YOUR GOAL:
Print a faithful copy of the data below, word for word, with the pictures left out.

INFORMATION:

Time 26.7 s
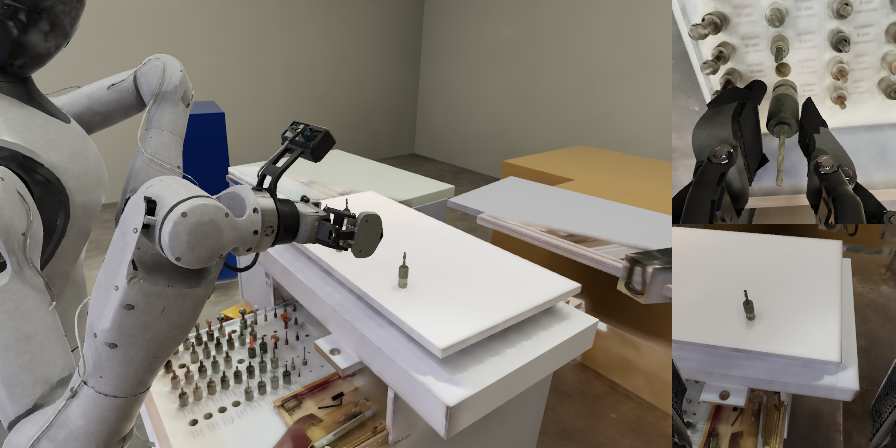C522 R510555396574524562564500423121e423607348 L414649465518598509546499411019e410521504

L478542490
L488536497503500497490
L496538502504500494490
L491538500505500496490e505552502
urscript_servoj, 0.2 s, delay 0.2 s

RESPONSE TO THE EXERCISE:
Time 26.7 s
C522 R510555396574524562564500423121e423607348 L414649465518598509546499411019e410521504

L478542490
L488536497503500497490
L496538502504500494490
L491538500505500496490e505552502
urscript_servoj, 0.2 s, delay 0.2 s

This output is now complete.